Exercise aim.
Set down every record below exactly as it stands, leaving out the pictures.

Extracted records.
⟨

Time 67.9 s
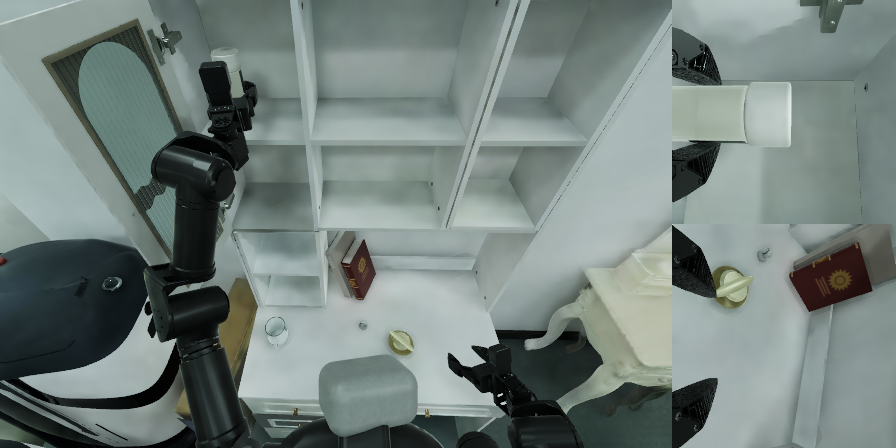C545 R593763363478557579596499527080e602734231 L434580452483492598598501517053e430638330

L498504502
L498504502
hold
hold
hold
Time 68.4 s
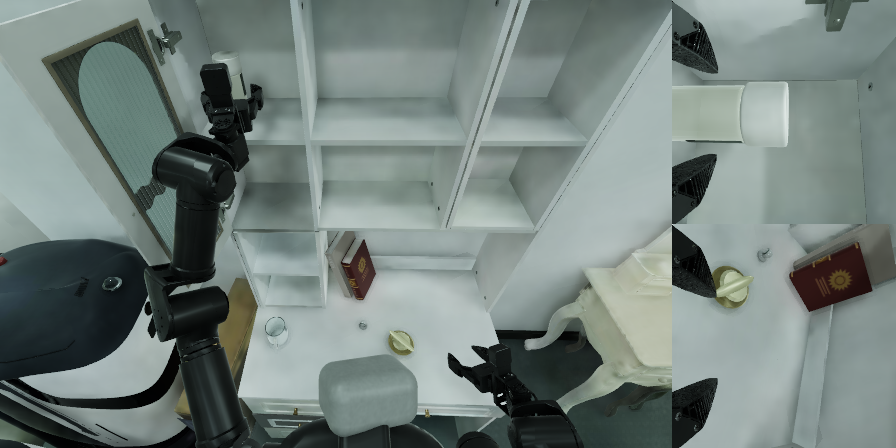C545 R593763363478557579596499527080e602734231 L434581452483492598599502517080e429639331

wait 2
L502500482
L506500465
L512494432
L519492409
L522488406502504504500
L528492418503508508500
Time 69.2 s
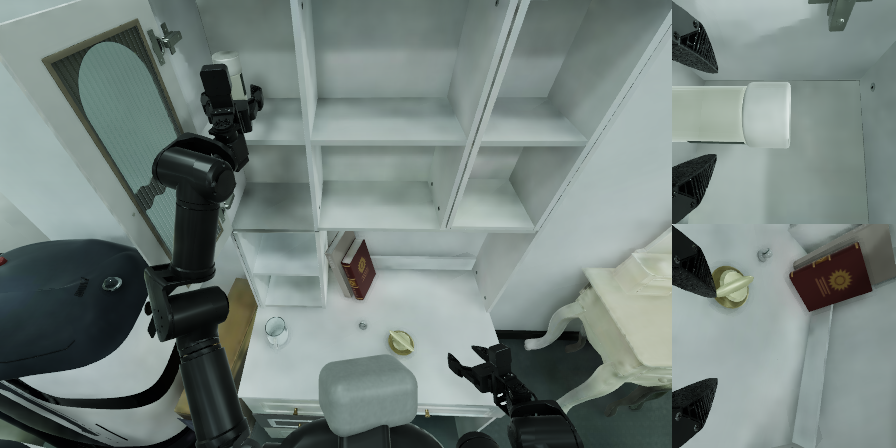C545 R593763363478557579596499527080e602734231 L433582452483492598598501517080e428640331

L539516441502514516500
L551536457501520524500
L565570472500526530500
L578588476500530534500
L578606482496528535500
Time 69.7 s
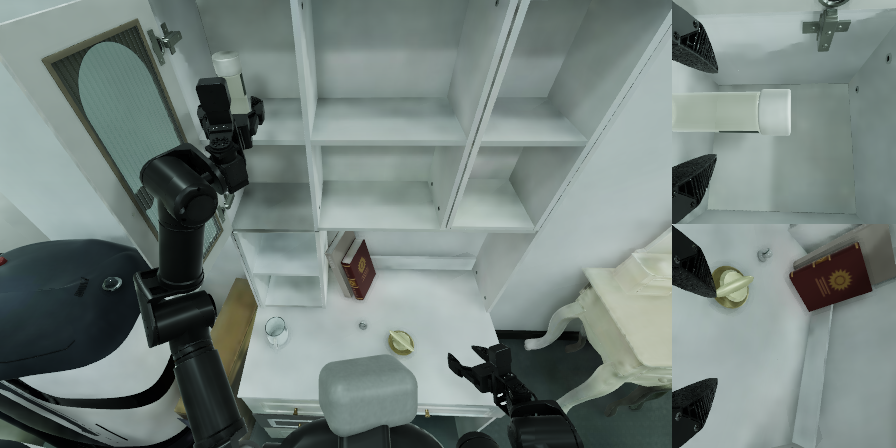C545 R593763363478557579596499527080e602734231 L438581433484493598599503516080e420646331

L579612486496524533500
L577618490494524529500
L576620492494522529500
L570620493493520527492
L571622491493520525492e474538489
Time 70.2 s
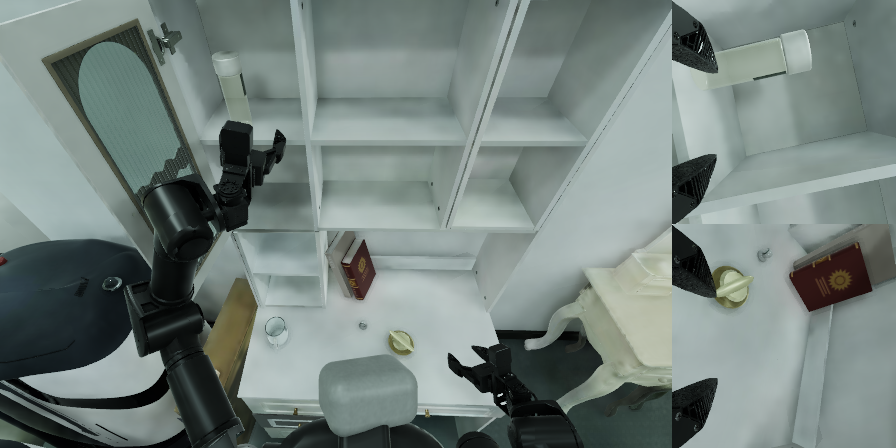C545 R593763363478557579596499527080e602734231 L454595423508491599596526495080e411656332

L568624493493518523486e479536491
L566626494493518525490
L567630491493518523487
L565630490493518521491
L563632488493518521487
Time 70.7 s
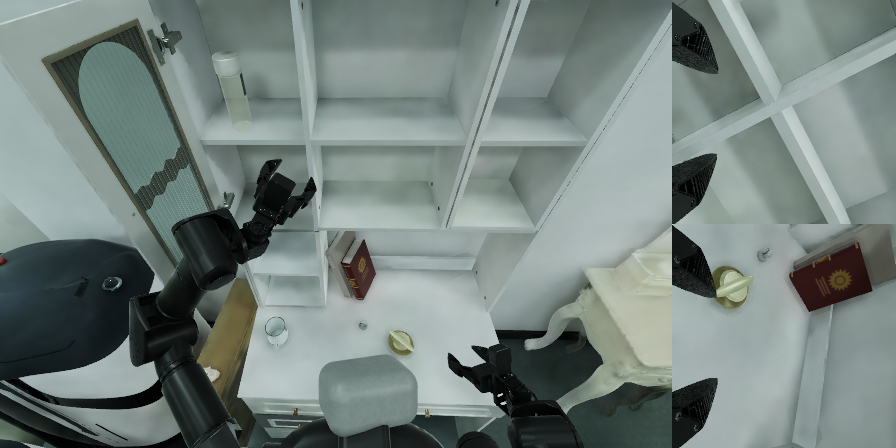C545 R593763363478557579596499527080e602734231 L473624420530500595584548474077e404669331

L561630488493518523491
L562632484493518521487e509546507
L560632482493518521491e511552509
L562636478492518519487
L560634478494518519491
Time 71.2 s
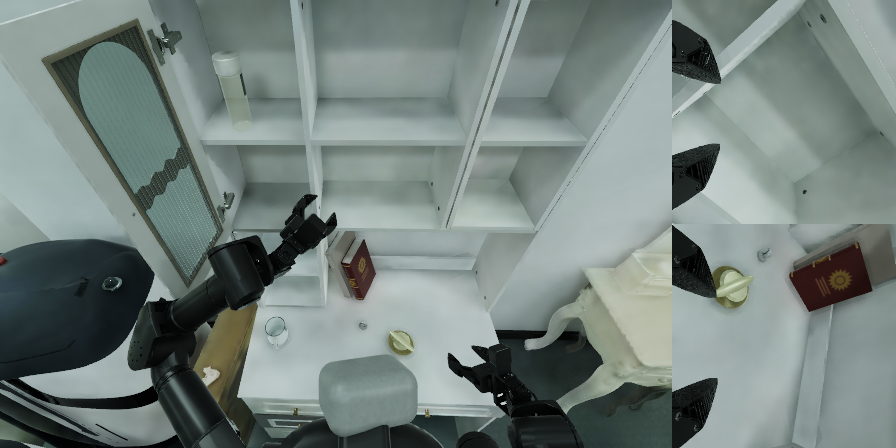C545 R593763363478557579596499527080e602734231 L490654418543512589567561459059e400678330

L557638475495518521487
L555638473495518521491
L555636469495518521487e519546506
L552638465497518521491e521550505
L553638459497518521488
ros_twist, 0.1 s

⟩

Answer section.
Time 67.9 s
C545 R593763363478557579596499527080e602734231 L434580452483492598598501517053e430638330

L498504502
L498504502
hold
hold
hold
Time 68.4 s
C545 R593763363478557579596499527080e602734231 L434581452483492598599502517080e429639331

wait 2
L502500482
L506500465
L512494432
L519492409
L522488406502504504500
L528492418503508508500
Time 69.2 s
C545 R593763363478557579596499527080e602734231 L433582452483492598598501517080e428640331

L539516441502514516500
L551536457501520524500
L565570472500526530500
L578588476500530534500
L578606482496528535500
Time 69.7 s
C545 R593763363478557579596499527080e602734231 L438581433484493598599503516080e420646331

L579612486496524533500
L577618490494524529500
L576620492494522529500
L570620493493520527492
L571622491493520525492e474538489
Time 70.2 s
C545 R593763363478557579596499527080e602734231 L454595423508491599596526495080e411656332

L568624493493518523486e479536491
L566626494493518525490
L567630491493518523487
L565630490493518521491
L563632488493518521487
Time 70.7 s
C545 R593763363478557579596499527080e602734231 L473624420530500595584548474077e404669331

L561630488493518523491
L562632484493518521487e509546507
L560632482493518521491e511552509
L562636478492518519487
L560634478494518519491
Time 71.2 s
C545 R593763363478557579596499527080e602734231 L490654418543512589567561459059e400678330

L557638475495518521487
L555638473495518521491
L555636469495518521487e519546506
L552638465497518521491e521550505
L553638459497518521488
ros_twist, 0.1 s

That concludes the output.